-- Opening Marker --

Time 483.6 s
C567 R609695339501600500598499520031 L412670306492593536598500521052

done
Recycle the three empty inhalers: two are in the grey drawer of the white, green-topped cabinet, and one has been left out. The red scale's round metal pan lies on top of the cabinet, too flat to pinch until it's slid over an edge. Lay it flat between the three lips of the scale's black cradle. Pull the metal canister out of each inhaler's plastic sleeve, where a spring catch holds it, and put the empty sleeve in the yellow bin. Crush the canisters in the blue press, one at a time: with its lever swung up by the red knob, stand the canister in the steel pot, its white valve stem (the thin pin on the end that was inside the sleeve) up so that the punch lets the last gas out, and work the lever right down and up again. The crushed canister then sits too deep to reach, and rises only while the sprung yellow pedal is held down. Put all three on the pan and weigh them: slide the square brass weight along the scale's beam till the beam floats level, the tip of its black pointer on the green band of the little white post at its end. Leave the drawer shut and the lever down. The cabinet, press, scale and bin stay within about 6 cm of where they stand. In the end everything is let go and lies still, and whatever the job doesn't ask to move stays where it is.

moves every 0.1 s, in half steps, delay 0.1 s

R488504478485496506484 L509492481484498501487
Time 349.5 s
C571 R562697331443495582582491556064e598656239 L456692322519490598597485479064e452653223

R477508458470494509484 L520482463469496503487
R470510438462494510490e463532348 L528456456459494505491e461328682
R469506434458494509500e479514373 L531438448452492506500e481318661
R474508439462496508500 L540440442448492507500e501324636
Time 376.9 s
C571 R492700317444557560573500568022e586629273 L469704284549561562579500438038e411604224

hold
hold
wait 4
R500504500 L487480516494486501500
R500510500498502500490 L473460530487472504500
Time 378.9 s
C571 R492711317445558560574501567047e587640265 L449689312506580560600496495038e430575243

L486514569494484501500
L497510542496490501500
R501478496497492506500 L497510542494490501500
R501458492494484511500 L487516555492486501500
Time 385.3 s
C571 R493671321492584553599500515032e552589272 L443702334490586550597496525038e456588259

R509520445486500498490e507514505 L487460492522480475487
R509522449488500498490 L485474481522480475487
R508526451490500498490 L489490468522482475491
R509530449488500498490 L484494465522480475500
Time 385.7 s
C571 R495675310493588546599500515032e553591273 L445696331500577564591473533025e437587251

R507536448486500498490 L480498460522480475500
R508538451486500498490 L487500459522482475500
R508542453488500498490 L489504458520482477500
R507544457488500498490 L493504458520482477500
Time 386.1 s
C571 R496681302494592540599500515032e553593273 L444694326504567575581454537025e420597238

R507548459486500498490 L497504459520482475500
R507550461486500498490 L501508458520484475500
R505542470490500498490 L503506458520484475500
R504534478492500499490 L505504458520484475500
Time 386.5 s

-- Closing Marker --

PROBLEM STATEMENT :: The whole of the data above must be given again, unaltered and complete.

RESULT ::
Time 483.6 s
C567 R609695339501600500598499520031 L412670306492593536598500521052

done
Recycle the three empty inhalers: two are in the grey drawer of the white, green-topped cabinet, and one has been left out. The red scale's round metal pan lies on top of the cabinet, too flat to pinch until it's slid over an edge. Lay it flat between the three lips of the scale's black cradle. Pull the metal canister out of each inhaler's plastic sleeve, where a spring catch holds it, and put the empty sleeve in the yellow bin. Crush the canisters in the blue press, one at a time: with its lever swung up by the red knob, stand the canister in the steel pot, its white valve stem (the thin pin on the end that was inside the sleeve) up so that the punch lets the last gas out, and work the lever right down and up again. The crushed canister then sits too deep to reach, and rises only while the sprung yellow pedal is held down. Put all three on the pan and weigh them: slide the square brass weight along the scale's beam till the beam floats level, the tip of its black pointer on the green band of the little white post at its end. Leave the drawer shut and the lever down. The cabinet, press, scale and bin stay within about 6 cm of where they stand. In the end everything is let go and lies still, and whatever the job doesn't ask to move stays where it is.

moves every 0.1 s, in half steps, delay 0.1 s

R488504478485496506484 L509492481484498501487
Time 349.5 s
C571 R562697331443495582582491556064e598656239 L456692322519490598597485479064e452653223

R477508458470494509484 L520482463469496503487
R470510438462494510490e463532348 L528456456459494505491e461328682
R469506434458494509500e479514373 L531438448452492506500e481318661
R474508439462496508500 L540440442448492507500e501324636
Time 376.9 s
C571 R492700317444557560573500568022e586629273 L469704284549561562579500438038e411604224

hold
hold
wait 4
R500504500 L487480516494486501500
R500510500498502500490 L473460530487472504500
Time 378.9 s
C571 R492711317445558560574501567047e587640265 L449689312506580560600496495038e430575243

L486514569494484501500
L497510542496490501500
R501478496497492506500 L497510542494490501500
R501458492494484511500 L487516555492486501500
Time 385.3 s
C571 R493671321492584553599500515032e552589272 L443702334490586550597496525038e456588259

R509520445486500498490e507514505 L487460492522480475487
R509522449488500498490 L485474481522480475487
R508526451490500498490 L489490468522482475491
R509530449488500498490 L484494465522480475500
Time 385.7 s
C571 R495675310493588546599500515032e553591273 L445696331500577564591473533025e437587251

R507536448486500498490 L480498460522480475500
R508538451486500498490 L487500459522482475500
R508542453488500498490 L489504458520482477500
R507544457488500498490 L493504458520482477500
Time 386.1 s
C571 R496681302494592540599500515032e553593273 L444694326504567575581454537025e420597238

R507548459486500498490 L497504459520482475500
R507550461486500498490 L501508458520484475500
R505542470490500498490 L503506458520484475500
R504534478492500499490 L505504458520484475500
Time 386.5 s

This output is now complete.